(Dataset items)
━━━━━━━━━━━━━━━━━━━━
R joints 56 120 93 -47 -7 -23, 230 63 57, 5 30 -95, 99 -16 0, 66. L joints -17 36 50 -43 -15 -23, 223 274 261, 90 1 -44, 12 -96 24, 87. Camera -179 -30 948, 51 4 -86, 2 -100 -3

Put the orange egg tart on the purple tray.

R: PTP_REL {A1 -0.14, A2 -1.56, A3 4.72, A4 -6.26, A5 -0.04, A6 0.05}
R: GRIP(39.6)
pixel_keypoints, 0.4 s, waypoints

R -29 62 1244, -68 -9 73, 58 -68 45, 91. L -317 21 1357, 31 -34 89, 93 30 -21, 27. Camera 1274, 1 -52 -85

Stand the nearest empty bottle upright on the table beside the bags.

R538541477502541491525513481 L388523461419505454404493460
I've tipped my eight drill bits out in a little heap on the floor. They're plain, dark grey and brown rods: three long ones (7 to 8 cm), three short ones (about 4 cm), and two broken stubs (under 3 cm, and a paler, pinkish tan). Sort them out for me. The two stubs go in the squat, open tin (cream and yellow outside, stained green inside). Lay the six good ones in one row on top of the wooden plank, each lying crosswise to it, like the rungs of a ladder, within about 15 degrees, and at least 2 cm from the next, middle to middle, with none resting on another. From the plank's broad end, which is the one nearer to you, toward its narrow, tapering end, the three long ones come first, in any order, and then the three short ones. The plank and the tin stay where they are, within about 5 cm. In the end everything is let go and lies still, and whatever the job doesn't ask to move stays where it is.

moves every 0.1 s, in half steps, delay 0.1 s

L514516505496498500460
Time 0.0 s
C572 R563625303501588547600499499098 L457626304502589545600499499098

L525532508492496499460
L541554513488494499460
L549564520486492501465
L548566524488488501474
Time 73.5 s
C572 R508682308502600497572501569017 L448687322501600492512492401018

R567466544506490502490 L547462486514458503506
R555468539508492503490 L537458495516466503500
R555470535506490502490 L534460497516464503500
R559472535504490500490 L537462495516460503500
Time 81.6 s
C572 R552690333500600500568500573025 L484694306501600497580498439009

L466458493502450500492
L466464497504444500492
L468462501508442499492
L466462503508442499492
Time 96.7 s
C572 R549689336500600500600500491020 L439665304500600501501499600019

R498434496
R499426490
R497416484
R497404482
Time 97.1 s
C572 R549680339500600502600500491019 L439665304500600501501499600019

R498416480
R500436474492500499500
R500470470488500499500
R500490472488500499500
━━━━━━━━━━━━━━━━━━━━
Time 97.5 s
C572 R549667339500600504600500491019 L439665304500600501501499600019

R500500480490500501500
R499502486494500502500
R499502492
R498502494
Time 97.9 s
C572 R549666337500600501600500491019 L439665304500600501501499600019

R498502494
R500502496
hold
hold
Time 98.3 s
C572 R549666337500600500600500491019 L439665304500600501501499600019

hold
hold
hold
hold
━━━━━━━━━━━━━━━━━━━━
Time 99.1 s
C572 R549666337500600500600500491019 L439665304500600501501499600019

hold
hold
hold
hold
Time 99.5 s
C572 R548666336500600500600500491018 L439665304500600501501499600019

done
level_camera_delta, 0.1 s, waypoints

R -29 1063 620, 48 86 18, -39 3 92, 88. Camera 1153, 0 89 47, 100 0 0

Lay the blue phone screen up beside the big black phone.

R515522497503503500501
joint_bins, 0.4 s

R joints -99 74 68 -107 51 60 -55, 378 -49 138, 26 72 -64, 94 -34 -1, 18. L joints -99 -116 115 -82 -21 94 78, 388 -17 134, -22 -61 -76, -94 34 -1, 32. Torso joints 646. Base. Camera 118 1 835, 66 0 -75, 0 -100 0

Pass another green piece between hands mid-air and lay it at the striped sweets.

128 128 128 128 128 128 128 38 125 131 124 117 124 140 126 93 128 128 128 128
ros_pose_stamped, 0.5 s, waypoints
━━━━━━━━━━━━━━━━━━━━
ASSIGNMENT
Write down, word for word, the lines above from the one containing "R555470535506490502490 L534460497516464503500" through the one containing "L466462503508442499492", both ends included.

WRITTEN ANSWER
R555470535506490502490 L534460497516464503500
R559472535504490500490 L537462495516460503500
Time 81.6 s
C572 R552690333500600500568500573025 L484694306501600497580498439009

L466458493502450500492
L466464497504444500492
L468462501508442499492
L466462503508442499492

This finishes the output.